Type: Oral
Session: 802. Chemical Biology and Experimental Therapeutics: Innovations in Therapy and Drug Screening
Hematology Disease Topics & Pathways:
Leukemia, Diseases, Non-Biological, Therapies, Biological Processes, Technology and Procedures, Lymphoid Malignancies, Myeloid Malignancies, proteomics
Our assay is based on a previously published “suicide gene”, a variant of the nucleotide salvage gene deoxycytidine kinase (DCK). This variant (DCK*) has mutations that increase its specificity for the synthetic substrate 2-Bromovinyldeoxyuridine (BVdU). Cells that express DCK* are killed by BVdU. We made mammalian expression vectors co-expressing GFP and DCK*, IKZF1, or a DCK*-IKZF1 fusion protein as a single bicistronic mRNA and stably introduced each into 293T cells. In the absence of POM, cells expressing DCK* or DCK*-IKZF1 are killed by BVdU . However, in the presence of an IKZF1 destabilizer, e.g. POM, the DCK*-IKZF1 protein is degraded, making the cells resistant to BVdU. Cells expressing DCK* alone are unaffected by POM and serve as a specificity control for the assay (Panel A).

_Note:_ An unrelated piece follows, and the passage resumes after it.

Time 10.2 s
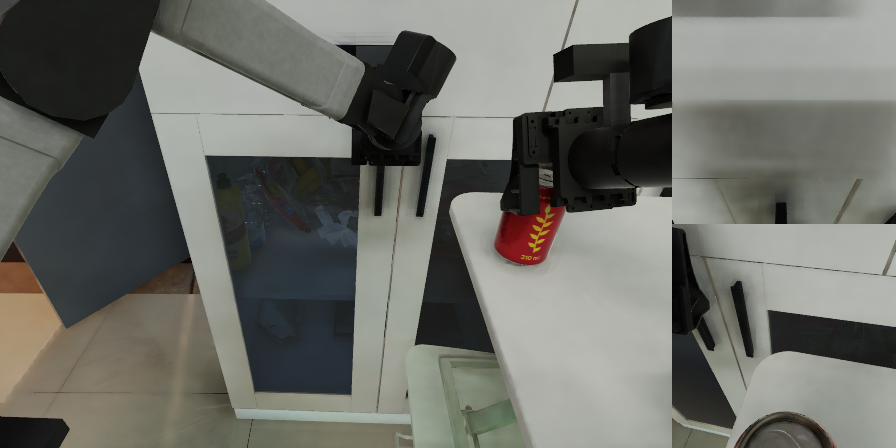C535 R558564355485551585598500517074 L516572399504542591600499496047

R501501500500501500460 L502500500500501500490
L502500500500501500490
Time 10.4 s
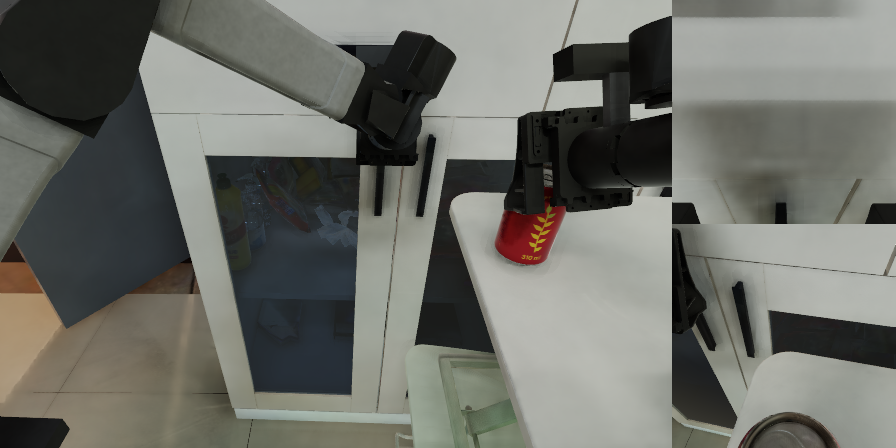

We did a pilot chemical “up” screen with a ~ 2000 bioactive compound library (that included LEN and POM) using 293T cells expressing DCK*-IKZF1. In parallel, we conducted a “down” screen, using 293T cells co-expressing an IKZF1-Firefly Luciferase (Fluc) fusion protein and Renilla luciferase (Rluc) from a single bicistronic mRNA. Compounds that decreased the ratio of Fluc/Rluc activity were scored as hits. As expected, LEN and POM scored in both assays,but there was considerably more noise in the down assay. Lastly, we used the DCK*-IKZF1 cells to screen a library of uncharacterized IMiD derivatives. The screen correctly identified a novel IMiD derivative (MI-2-61) and a known next-generation IMiD (Avadomide) with greater potency against IKZF1 than POM.
To identify novel degraders of IKZF1, we used the DCK*-IKZF1 cells and DCK* control cells to screena metabolic inhibitor/anticancer library of ~600 compounds. We identified Spautin-1 as a compound that rescues DCK*-IKZF1 cells, but not DCK* control cells from BVdU toxicity. Spautin-1 downregulates exogenous IKZF1 in 293T cells (Panels B and C) and endogenous IKZF1 in KMS11 myeloma cells. Spautin-1 reportedly suppresses autophagy through inhibition of USP10 and USP13. However, siRNA mediated knockdown of USP10 and USP10 neither altered IKZF1 protein levels, nor blocked downregulation of IKZF1 by Spautin-1. Moreover, Spautin-1 downregulated IKZF1 in 293FT cells in which autophagy was disabled by CRISPR/Cas9-mediated disruption of genes crucial to the autophagy pathway suggesting that the downregulation of IKZF1 by Spautin-1 occurs via a novel mechanism.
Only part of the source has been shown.